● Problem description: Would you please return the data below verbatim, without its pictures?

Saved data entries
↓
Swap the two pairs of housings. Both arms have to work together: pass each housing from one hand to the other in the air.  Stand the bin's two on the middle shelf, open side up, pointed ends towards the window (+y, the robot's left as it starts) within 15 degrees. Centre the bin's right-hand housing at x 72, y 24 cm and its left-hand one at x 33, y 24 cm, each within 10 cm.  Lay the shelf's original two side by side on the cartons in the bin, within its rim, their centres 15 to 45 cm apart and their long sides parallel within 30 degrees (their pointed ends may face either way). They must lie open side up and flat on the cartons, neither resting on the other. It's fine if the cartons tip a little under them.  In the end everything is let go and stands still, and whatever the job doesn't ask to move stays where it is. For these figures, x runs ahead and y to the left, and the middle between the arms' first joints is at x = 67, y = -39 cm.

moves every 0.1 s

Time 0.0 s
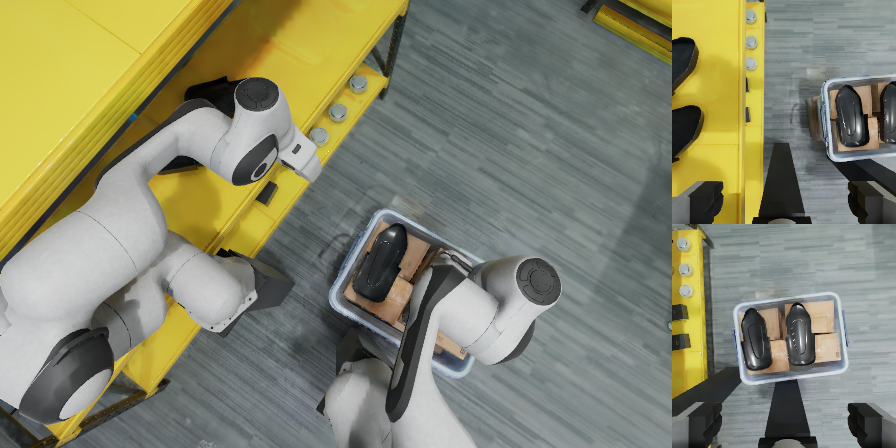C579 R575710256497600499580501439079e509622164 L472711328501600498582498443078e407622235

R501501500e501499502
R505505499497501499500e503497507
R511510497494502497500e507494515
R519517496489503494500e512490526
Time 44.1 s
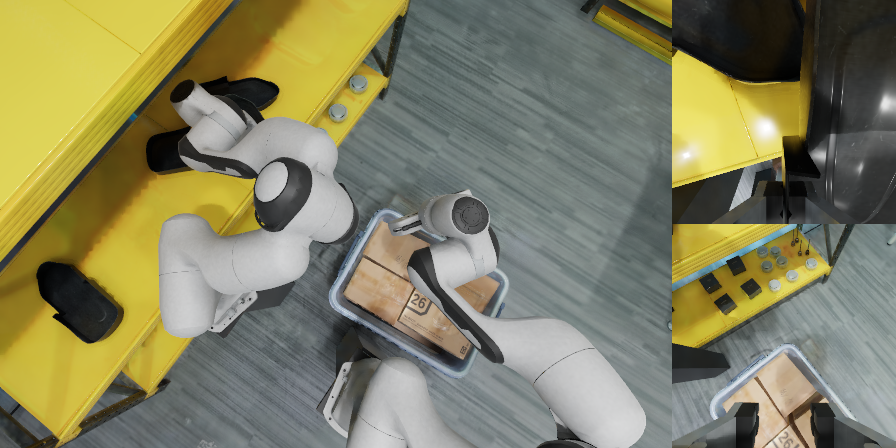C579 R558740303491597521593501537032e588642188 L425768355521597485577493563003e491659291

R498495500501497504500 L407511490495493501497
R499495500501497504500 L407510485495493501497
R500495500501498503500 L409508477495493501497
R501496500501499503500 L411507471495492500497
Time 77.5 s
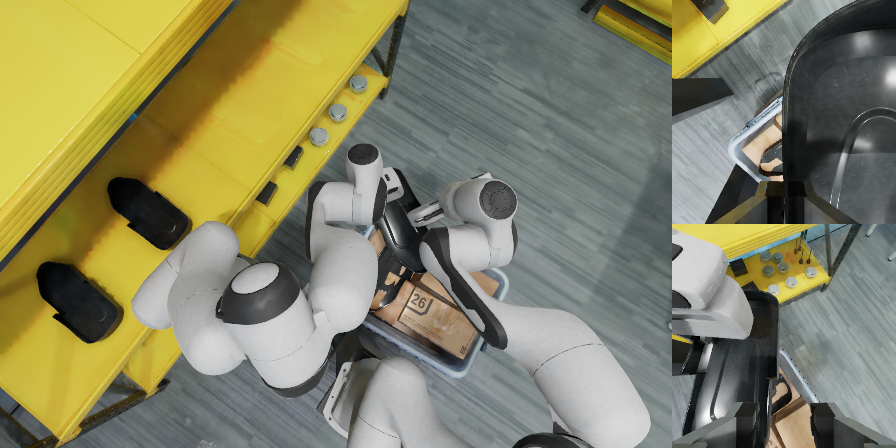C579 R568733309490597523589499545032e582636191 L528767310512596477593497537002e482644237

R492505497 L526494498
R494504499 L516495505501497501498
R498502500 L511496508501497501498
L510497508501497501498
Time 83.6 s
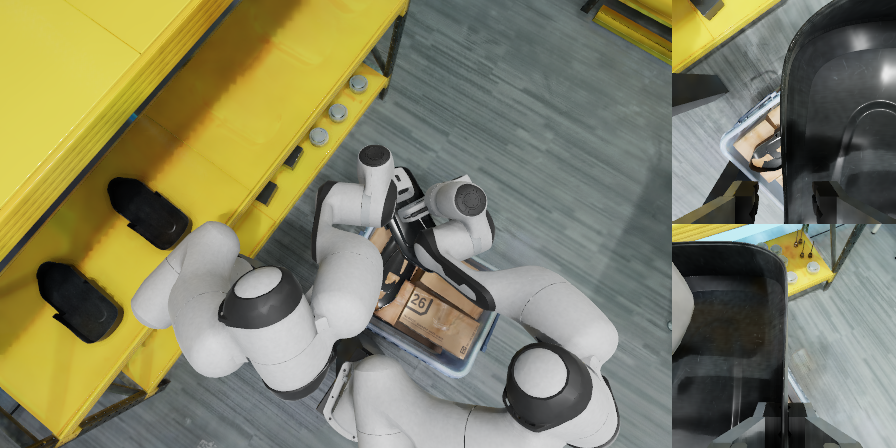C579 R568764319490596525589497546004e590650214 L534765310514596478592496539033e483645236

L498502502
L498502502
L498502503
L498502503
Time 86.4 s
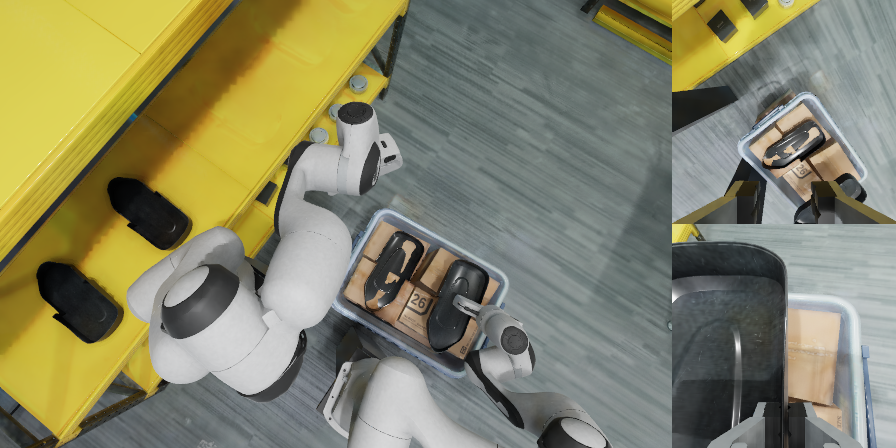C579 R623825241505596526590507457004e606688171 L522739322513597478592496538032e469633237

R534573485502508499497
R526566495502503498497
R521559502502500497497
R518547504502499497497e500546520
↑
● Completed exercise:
Swap the two pairs of housings. Both arms have to work together: pass each housing from one hand to the other in the air.  Stand the bin's two on the middle shelf, open side up, pointed ends towards the window (+y, the robot's left as it starts) within 15 degrees. Centre the bin's right-hand housing at x 72, y 24 cm and its left-hand one at x 33, y 24 cm, each within 10 cm.  Lay the shelf's original two side by side on the cartons in the bin, within its rim, their centres 15 to 45 cm apart and their long sides parallel within 30 degrees (their pointed ends may face either way). They must lie open side up and flat on the cartons, neither resting on the other. It's fine if the cartons tip a little under them.  In the end everything is let go and stands still, and whatever the job doesn't ask to move stays where it is. For these figures, x runs ahead and y to the left, and the middle between the arms' first joints is at x = 67, y = -39 cm.

moves every 0.1 s

Time 0.0 s
C579 R575710256497600499580501439079e509622164 L472711328501600498582498443078e407622235

R501501500e501499502
R505505499497501499500e503497507
R511510497494502497500e507494515
R519517496489503494500e512490526
Time 44.1 s
C579 R558740303491597521593501537032e588642188 L425768355521597485577493563003e491659291

R498495500501497504500 L407511490495493501497
R499495500501497504500 L407510485495493501497
R500495500501498503500 L409508477495493501497
R501496500501499503500 L411507471495492500497
Time 77.5 s
C579 R568733309490597523589499545032e582636191 L528767310512596477593497537002e482644237

R492505497 L526494498
R494504499 L516495505501497501498
R498502500 L511496508501497501498
L510497508501497501498
Time 83.6 s
C579 R568764319490596525589497546004e590650214 L534765310514596478592496539033e483645236

L498502502
L498502502
L498502503
L498502503
Time 86.4 s
C579 R623825241505596526590507457004e606688171 L522739322513597478592496538032e469633237

R534573485502508499497
R526566495502503498497
R521559502502500497497
R518547504502499497497e500546520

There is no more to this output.